Alfred Gislason hat erklärt, warum die beiden etatmäßigen Außenspieler Lukas Zerbe und Lukas Mertens im EM-Hauptrundenspiel gegen Dänemark nicht zum Kader der deutschen Handball-Nationalmannschaft gehörten. Der Bundestrainer begründete die Entscheidung mit Belastungssteuerung.
Handball-EM: Gislason begründet Personal-Überraschungen
Gislason begründet Überraschungen
Sowohl Mertens als auch Zerbe hätten in den vorherigen Partien quasi durchgespielt. „Man merkte den beiden an, dass sie aus den letzten Spielen mit Muskelverhärtungen gekommen sind“, sagte Gislason nach der 26:31-Niederlage bei SPORT1. „Natürlich hätte ich sie aufstellen können, aber dann hätten sie jetzt womöglich Zerrungen erlitten und wären ausgefallen.“
Gislason verzichtete auf das Risiko und konnte im Duell gegen den Gastgeber lediglich auf Linksaußen Rune Dahmke und Rechtsaußen Mathis Häseler zurückgreifen.
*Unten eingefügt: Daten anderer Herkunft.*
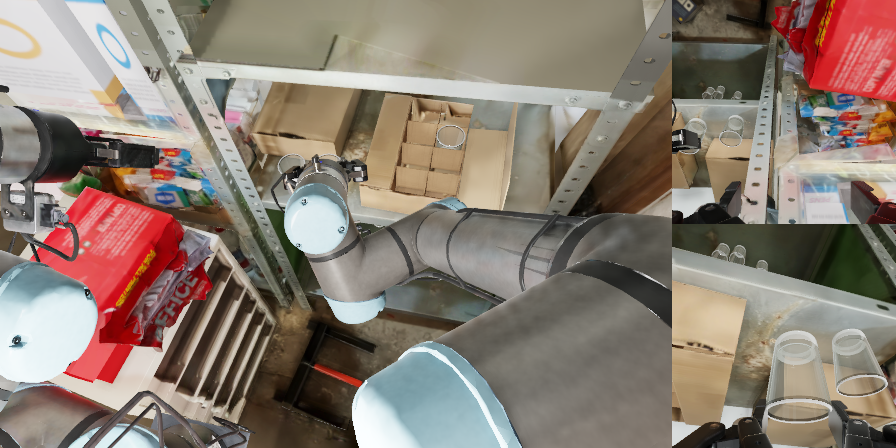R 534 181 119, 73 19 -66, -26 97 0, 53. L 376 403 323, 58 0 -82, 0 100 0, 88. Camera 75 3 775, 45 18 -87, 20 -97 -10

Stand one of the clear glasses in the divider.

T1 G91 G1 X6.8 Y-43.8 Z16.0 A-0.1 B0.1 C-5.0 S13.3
Dazu half Kreisläufer Jannik Kohlbacher immer wieder auf der linken Seite aus. „Häseler hat seine Sache gut gemacht, und auf der anderen Seite haben wir oft mit zwei Kreisläufern gespielt – das hat teilweise gut funktioniert“, bilanzierte der Isländer.
Handball-EM: Deutschland kämpft um das Halbfinale
Dennoch reichte es für die deutschen Handballer nicht, Dänemark in Schach zu halten. Vor allem Welthandballer Mathias Gidsel trug mit acht Toren und sieben Vorlagen entscheidend dazu bei, dass die DHB-Auswahl trotz einer lange recht ansprechenden Leistung ab Mitte der zweiten Halbzeit den Anschluss verlor und am Ende unterlag.
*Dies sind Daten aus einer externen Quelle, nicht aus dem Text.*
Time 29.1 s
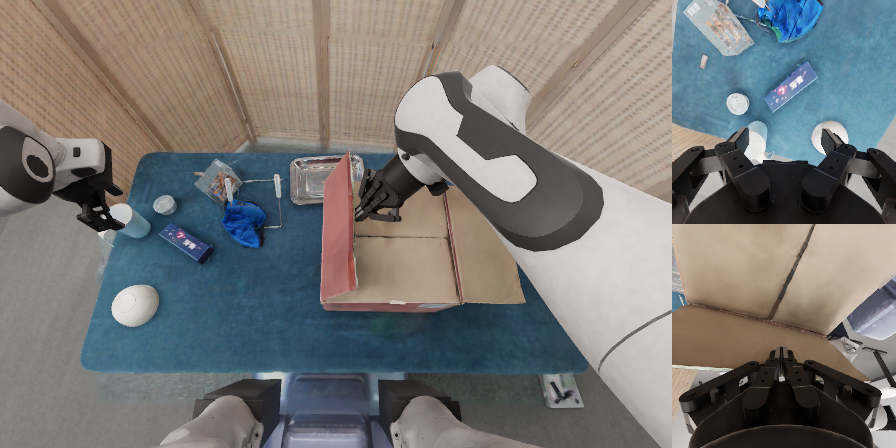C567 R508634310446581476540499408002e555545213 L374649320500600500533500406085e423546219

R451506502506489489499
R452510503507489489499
Offensiv trat Häseler zunächst kaum in Erscheinung, traf in der zweiten Halbzeit aber noch zweimal aus zwei Versuchen. Dahmke erzielte einen Treffer bei zwei Würfen, während Kreisläufer Jannik Kohlbacher am späten Montagabend ohne persönlichen Torerfolg blieb.
Trotz der Niederlage kämpft das deutsche Team am Mittwoch gegen Titelverteidiger Frankreich um den Einzug ins EM-Halbfinale. Ein Punkt würde der DHB-Auswahl reichen, um zu den vier besten Mannschaften Europas vorzustoßen.